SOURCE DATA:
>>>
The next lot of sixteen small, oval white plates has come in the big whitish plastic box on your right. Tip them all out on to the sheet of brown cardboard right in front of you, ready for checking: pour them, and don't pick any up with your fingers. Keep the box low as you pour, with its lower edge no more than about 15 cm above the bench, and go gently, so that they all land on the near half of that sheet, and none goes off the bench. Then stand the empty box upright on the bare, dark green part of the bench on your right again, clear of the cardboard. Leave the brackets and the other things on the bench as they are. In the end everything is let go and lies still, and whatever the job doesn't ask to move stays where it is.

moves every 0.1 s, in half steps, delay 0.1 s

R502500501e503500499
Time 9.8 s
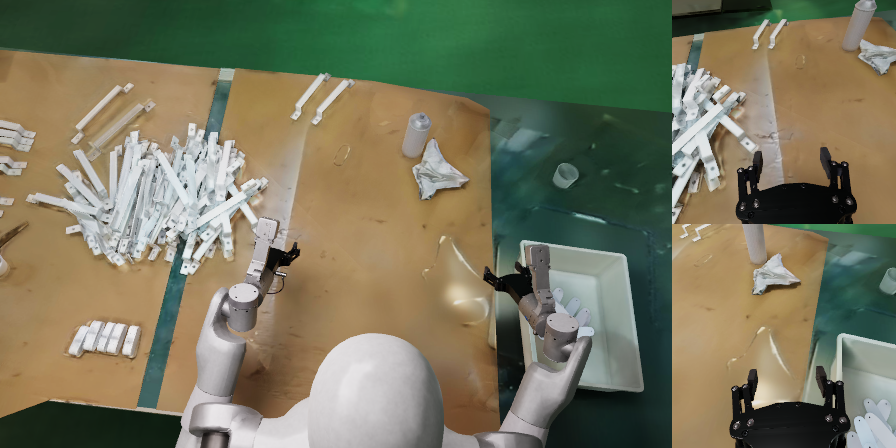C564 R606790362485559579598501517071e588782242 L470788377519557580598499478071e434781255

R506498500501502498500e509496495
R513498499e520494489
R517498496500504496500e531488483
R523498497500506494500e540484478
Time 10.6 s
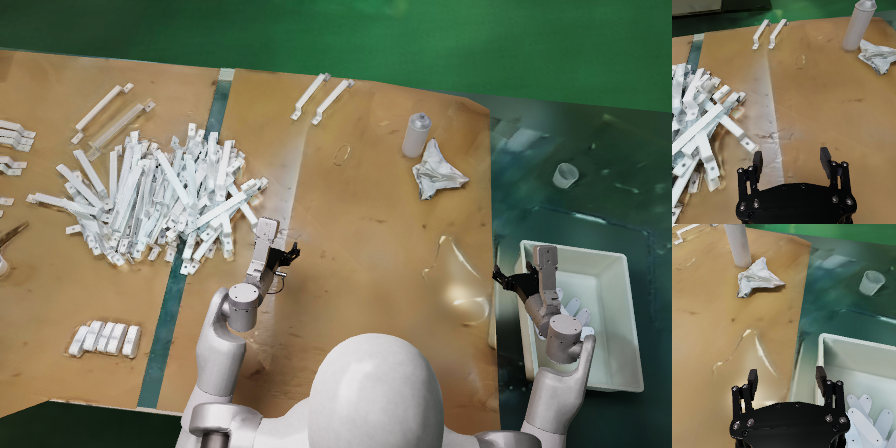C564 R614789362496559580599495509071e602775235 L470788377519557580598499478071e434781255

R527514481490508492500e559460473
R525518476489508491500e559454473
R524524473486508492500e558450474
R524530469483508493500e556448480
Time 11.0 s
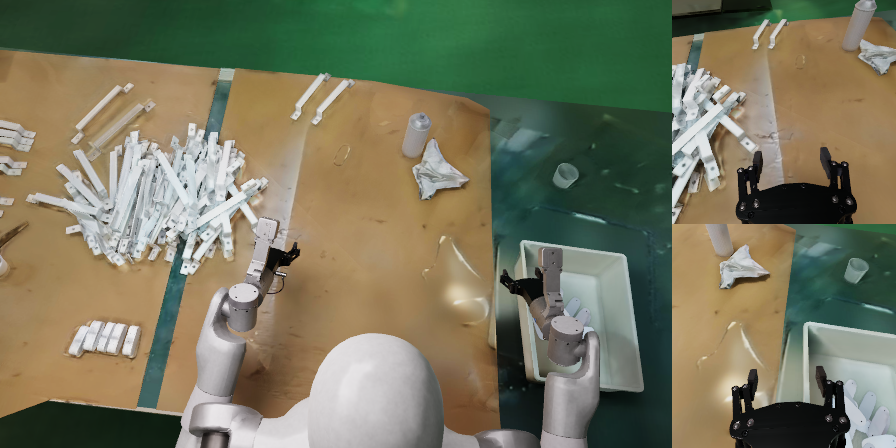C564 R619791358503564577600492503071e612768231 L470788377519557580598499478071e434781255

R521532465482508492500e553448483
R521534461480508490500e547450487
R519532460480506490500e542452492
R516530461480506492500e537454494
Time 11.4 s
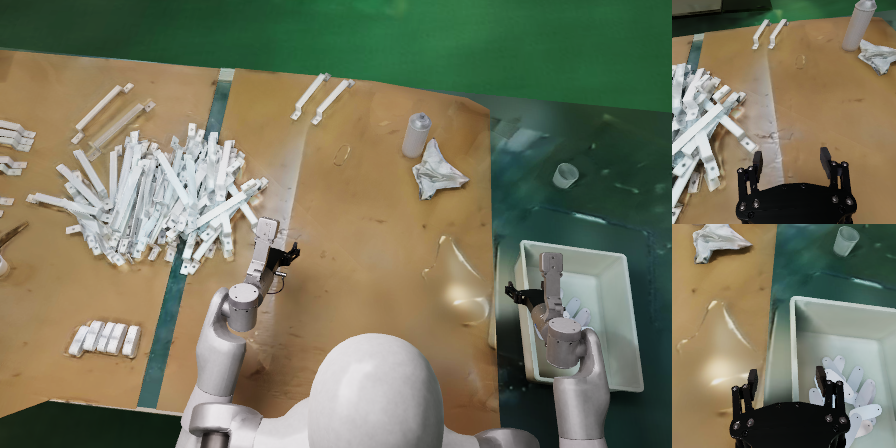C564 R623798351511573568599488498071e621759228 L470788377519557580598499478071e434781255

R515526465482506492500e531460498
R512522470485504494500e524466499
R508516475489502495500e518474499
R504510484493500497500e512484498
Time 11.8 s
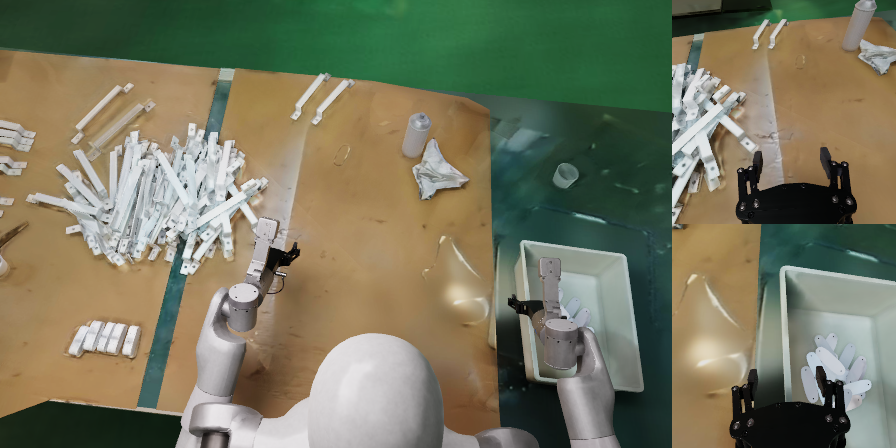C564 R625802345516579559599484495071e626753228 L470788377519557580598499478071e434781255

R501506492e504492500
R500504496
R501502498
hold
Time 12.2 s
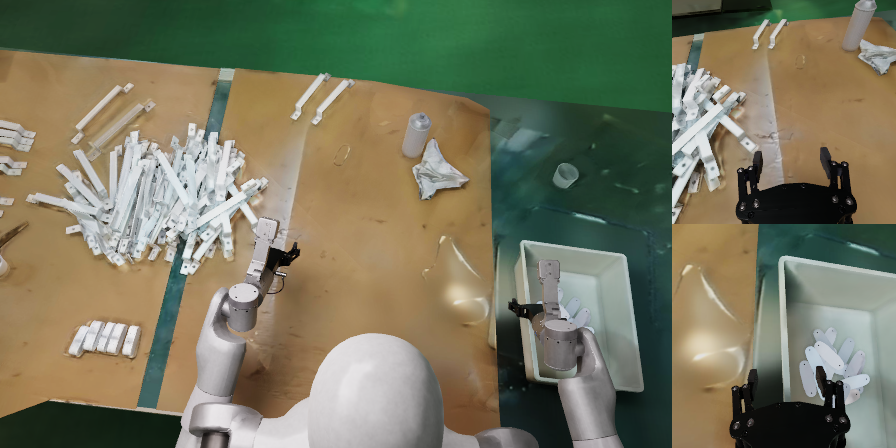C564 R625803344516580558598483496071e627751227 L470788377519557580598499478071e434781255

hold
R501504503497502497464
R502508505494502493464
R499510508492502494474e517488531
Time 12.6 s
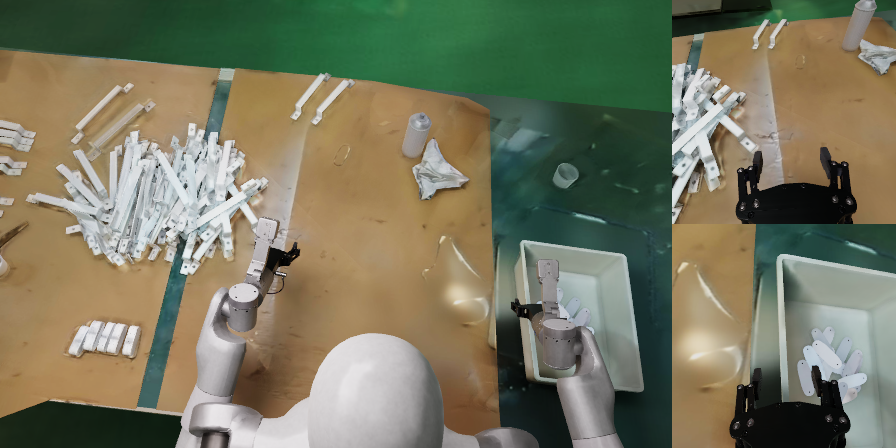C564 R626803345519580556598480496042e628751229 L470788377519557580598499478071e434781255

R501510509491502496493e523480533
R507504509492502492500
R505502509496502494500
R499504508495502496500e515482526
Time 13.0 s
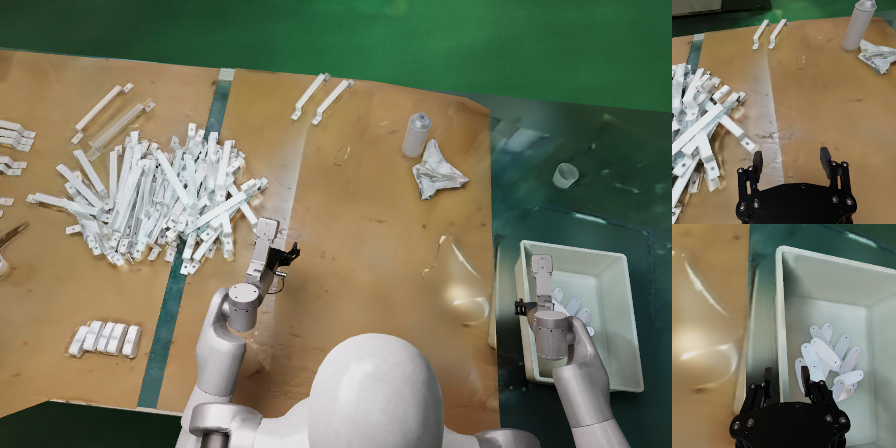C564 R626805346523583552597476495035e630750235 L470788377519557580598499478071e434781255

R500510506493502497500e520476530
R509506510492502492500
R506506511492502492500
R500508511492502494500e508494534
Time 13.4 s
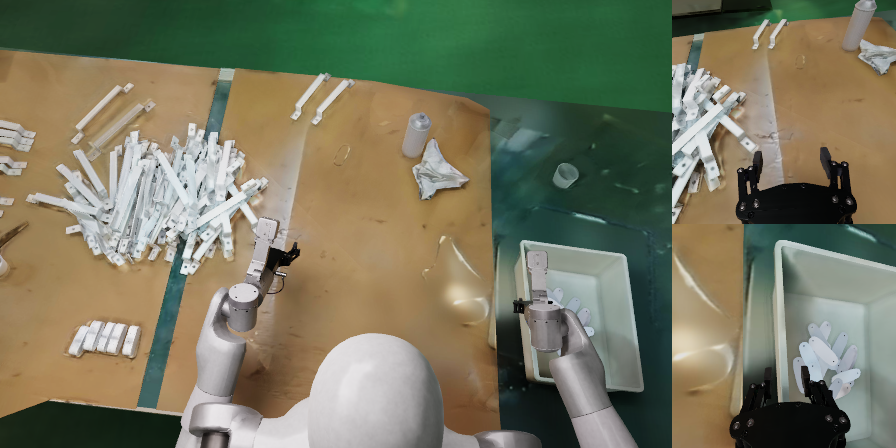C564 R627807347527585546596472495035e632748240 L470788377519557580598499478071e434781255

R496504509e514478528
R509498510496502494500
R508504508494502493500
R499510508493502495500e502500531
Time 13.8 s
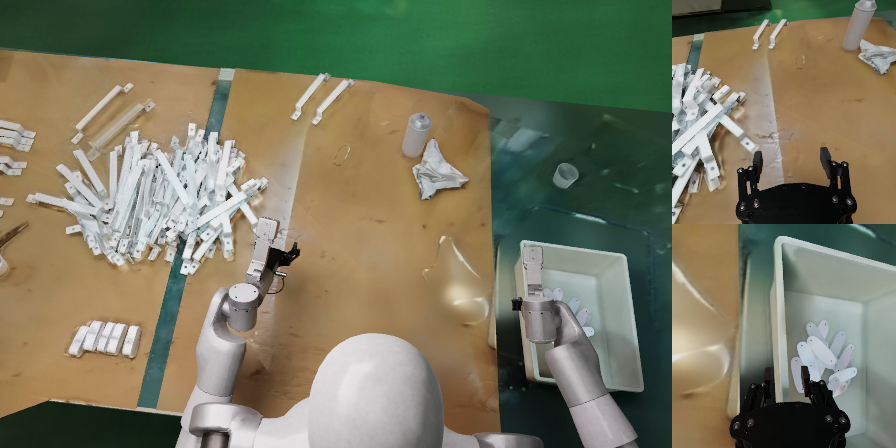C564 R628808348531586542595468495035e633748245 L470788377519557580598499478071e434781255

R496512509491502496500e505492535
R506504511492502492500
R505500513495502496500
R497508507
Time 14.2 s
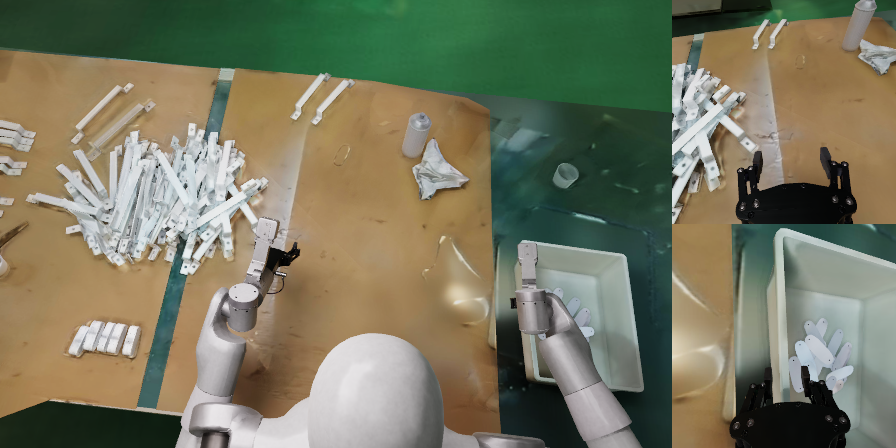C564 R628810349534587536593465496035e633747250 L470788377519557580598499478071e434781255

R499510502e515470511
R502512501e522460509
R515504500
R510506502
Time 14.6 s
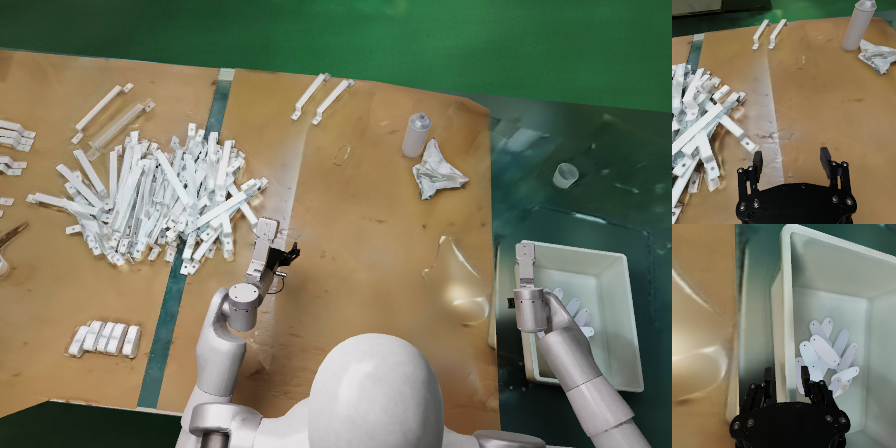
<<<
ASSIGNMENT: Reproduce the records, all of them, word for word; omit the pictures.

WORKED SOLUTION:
The next lot of sixteen small, oval white plates has come in the big whitish plastic box on your right. Tip them all out on to the sheet of brown cardboard right in front of you, ready for checking: pour them, and don't pick any up with your fingers. Keep the box low as you pour, with its lower edge no more than about 15 cm above the bench, and go gently, so that they all land on the near half of that sheet, and none goes off the bench. Then stand the empty box upright on the bare, dark green part of the bench on your right again, clear of the cardboard. Leave the brackets and the other things on the bench as they are. In the end everything is let go and lies still, and whatever the job doesn't ask to move stays where it is.

moves every 0.1 s, in half steps, delay 0.1 s

R502500501e503500499
Time 9.8 s
C564 R606790362485559579598501517071e588782242 L470788377519557580598499478071e434781255

R506498500501502498500e509496495
R513498499e520494489
R517498496500504496500e531488483
R523498497500506494500e540484478
Time 10.6 s
C564 R614789362496559580599495509071e602775235 L470788377519557580598499478071e434781255

R527514481490508492500e559460473
R525518476489508491500e559454473
R524524473486508492500e558450474
R524530469483508493500e556448480
Time 11.0 s
C564 R619791358503564577600492503071e612768231 L470788377519557580598499478071e434781255

R521532465482508492500e553448483
R521534461480508490500e547450487
R519532460480506490500e542452492
R516530461480506492500e537454494
Time 11.4 s
C564 R623798351511573568599488498071e621759228 L470788377519557580598499478071e434781255

R515526465482506492500e531460498
R512522470485504494500e524466499
R508516475489502495500e518474499
R504510484493500497500e512484498
Time 11.8 s
C564 R625802345516579559599484495071e626753228 L470788377519557580598499478071e434781255

R501506492e504492500
R500504496
R501502498
hold
Time 12.2 s
C564 R625803344516580558598483496071e627751227 L470788377519557580598499478071e434781255

hold
R501504503497502497464
R502508505494502493464
R499510508492502494474e517488531
Time 12.6 s
C564 R626803345519580556598480496042e628751229 L470788377519557580598499478071e434781255

R501510509491502496493e523480533
R507504509492502492500
R505502509496502494500
R499504508495502496500e515482526
Time 13.0 s
C564 R626805346523583552597476495035e630750235 L470788377519557580598499478071e434781255

R500510506493502497500e520476530
R509506510492502492500
R506506511492502492500
R500508511492502494500e508494534
Time 13.4 s
C564 R627807347527585546596472495035e632748240 L470788377519557580598499478071e434781255

R496504509e514478528
R509498510496502494500
R508504508494502493500
R499510508493502495500e502500531
Time 13.8 s
C564 R628808348531586542595468495035e633748245 L470788377519557580598499478071e434781255

R496512509491502496500e505492535
R506504511492502492500
R505500513495502496500
R497508507
Time 14.2 s
C564 R628810349534587536593465496035e633747250 L470788377519557580598499478071e434781255

R499510502e515470511
R502512501e522460509
R515504500
R510506502
Time 14.6 s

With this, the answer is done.